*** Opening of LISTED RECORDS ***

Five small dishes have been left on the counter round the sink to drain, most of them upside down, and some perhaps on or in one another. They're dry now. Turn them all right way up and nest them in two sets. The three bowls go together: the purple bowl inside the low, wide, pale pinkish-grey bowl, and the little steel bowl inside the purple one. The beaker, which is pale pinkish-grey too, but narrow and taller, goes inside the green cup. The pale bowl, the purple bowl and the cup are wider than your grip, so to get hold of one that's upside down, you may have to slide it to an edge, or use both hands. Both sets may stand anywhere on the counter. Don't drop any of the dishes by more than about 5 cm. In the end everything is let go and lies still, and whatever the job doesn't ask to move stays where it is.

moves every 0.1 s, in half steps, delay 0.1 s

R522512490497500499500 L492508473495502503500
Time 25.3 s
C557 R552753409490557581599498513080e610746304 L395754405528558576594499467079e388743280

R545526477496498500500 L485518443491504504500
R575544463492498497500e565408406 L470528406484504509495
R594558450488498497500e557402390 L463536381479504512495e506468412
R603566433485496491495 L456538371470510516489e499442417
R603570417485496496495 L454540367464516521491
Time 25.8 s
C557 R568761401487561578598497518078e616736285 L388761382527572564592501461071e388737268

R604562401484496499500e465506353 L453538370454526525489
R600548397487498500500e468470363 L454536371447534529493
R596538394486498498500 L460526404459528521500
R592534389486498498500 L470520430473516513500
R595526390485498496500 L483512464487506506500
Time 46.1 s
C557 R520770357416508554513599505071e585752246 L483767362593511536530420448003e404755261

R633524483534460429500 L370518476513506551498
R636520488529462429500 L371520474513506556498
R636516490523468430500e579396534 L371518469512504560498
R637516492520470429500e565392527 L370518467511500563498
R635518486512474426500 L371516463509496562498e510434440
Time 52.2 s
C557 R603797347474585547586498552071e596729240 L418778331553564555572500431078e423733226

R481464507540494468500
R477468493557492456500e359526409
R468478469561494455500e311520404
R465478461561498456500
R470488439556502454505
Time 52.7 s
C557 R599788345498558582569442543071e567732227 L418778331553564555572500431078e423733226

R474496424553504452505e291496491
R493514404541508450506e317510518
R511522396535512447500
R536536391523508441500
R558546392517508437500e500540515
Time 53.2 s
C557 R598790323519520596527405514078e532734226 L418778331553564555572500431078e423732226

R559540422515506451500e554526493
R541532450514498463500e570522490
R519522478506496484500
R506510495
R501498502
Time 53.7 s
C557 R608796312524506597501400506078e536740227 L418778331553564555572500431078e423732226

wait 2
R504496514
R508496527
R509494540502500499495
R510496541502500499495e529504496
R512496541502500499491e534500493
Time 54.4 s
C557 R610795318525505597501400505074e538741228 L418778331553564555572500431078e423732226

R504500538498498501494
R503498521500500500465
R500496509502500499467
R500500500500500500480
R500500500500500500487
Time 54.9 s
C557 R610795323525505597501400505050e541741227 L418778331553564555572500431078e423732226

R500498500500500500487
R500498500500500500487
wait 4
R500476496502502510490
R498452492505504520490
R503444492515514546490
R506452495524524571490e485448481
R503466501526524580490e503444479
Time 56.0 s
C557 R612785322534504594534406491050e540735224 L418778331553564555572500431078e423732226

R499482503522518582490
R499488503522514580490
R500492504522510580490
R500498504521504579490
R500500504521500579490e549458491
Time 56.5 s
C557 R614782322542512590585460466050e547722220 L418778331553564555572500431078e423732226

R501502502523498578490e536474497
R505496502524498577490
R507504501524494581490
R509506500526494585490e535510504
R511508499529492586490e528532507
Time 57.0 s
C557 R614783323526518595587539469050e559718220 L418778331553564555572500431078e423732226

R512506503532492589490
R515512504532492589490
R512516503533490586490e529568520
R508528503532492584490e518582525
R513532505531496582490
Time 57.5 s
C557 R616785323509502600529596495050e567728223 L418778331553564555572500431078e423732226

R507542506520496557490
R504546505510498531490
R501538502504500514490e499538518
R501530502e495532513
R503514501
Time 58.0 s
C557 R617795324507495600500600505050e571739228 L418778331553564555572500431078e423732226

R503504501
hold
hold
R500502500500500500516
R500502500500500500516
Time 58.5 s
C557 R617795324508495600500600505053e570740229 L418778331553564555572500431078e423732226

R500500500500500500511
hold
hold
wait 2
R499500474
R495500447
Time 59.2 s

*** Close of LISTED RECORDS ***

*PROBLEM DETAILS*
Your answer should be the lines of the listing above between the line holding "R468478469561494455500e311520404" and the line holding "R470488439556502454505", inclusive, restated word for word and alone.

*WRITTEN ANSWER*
R468478469561494455500e311520404
R465478461561498456500
R470488439556502454505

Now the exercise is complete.